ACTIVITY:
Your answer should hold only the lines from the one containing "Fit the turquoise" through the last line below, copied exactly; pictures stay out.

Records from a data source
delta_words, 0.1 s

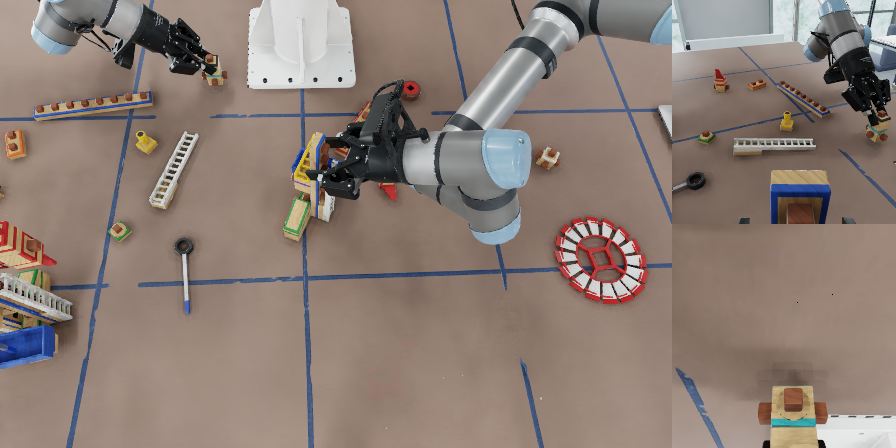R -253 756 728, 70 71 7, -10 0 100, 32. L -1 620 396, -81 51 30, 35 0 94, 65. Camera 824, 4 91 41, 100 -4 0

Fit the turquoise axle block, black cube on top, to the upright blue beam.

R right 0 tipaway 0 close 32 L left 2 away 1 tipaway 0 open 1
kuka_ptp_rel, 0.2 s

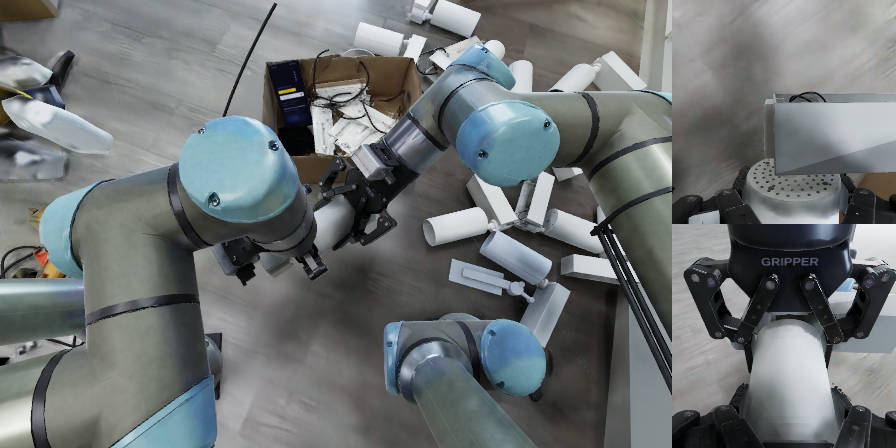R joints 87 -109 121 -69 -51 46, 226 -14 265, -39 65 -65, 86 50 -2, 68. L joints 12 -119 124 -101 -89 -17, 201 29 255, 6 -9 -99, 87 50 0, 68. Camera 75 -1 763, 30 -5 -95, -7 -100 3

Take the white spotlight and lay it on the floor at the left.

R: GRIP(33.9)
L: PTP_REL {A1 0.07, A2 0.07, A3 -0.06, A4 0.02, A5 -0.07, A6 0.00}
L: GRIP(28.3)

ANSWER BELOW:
Fit the turquoise axle block, black cube on top, to the upright blue beam.

R right 0 tipaway 0 close 32 L left 2 away 1 tipaway 0 open 1
kuka_ptp_rel, 0.2 s

R joints 87 -109 121 -69 -51 46, 226 -14 265, -39 65 -65, 86 50 -2, 68. L joints 12 -119 124 -101 -89 -17, 201 29 255, 6 -9 -99, 87 50 0, 68. Camera 75 -1 763, 30 -5 -95, -7 -100 3

Take the white spotlight and lay it on the floor at the left.

R: GRIP(33.9)
L: PTP_REL {A1 0.07, A2 0.07, A3 -0.06, A4 0.02, A5 -0.07, A6 0.00}
L: GRIP(28.3)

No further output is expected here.